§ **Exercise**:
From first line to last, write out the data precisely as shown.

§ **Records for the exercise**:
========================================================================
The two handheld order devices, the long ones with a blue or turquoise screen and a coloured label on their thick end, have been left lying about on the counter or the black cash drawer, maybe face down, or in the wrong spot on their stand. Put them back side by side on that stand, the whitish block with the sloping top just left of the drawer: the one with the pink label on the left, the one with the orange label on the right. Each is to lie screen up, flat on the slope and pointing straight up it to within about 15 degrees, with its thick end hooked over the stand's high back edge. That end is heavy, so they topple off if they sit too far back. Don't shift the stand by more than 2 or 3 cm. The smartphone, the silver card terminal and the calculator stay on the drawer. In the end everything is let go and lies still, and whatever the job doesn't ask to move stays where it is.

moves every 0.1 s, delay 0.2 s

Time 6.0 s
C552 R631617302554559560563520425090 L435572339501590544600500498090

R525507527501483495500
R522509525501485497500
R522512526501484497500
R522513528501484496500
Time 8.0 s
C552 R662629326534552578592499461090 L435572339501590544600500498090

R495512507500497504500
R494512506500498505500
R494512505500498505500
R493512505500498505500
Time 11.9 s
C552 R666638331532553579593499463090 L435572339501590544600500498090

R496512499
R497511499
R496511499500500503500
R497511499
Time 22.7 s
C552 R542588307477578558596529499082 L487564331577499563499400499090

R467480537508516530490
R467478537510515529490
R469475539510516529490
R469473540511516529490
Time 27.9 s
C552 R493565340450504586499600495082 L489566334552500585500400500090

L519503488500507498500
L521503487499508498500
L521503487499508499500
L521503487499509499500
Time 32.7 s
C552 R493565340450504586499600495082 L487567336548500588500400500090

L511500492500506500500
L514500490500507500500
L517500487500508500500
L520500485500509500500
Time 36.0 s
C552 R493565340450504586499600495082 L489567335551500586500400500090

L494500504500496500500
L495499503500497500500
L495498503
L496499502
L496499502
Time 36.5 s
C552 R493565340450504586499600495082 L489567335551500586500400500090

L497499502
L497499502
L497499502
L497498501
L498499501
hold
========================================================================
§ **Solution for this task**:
The two handheld order devices, the long ones with a blue or turquoise screen and a coloured label on their thick end, have been left lying about on the counter or the black cash drawer, maybe face down, or in the wrong spot on their stand. Put them back side by side on that stand, the whitish block with the sloping top just left of the drawer: the one with the pink label on the left, the one with the orange label on the right. Each is to lie screen up, flat on the slope and pointing straight up it to within about 15 degrees, with its thick end hooked over the stand's high back edge. That end is heavy, so they topple off if they sit too far back. Don't shift the stand by more than 2 or 3 cm. The smartphone, the silver card terminal and the calculator stay on the drawer. In the end everything is let go and lies still, and whatever the job doesn't ask to move stays where it is.

moves every 0.1 s, delay 0.2 s

Time 6.0 s
C552 R631617302554559560563520425090 L435572339501590544600500498090

R525507527501483495500
R522509525501485497500
R522512526501484497500
R522513528501484496500
Time 8.0 s
C552 R662629326534552578592499461090 L435572339501590544600500498090

R495512507500497504500
R494512506500498505500
R494512505500498505500
R493512505500498505500
Time 11.9 s
C552 R666638331532553579593499463090 L435572339501590544600500498090

R496512499
R497511499
R496511499500500503500
R497511499
Time 22.7 s
C552 R542588307477578558596529499082 L487564331577499563499400499090

R467480537508516530490
R467478537510515529490
R469475539510516529490
R469473540511516529490
Time 27.9 s
C552 R493565340450504586499600495082 L489566334552500585500400500090

L519503488500507498500
L521503487499508498500
L521503487499508499500
L521503487499509499500
Time 32.7 s
C552 R493565340450504586499600495082 L487567336548500588500400500090

L511500492500506500500
L514500490500507500500
L517500487500508500500
L520500485500509500500
Time 36.0 s
C552 R493565340450504586499600495082 L489567335551500586500400500090

L494500504500496500500
L495499503500497500500
L495498503
L496499502
L496499502
Time 36.5 s
C552 R493565340450504586499600495082 L489567335551500586500400500090

L497499502
L497499502
L497499502
L497498501
L498499501
hold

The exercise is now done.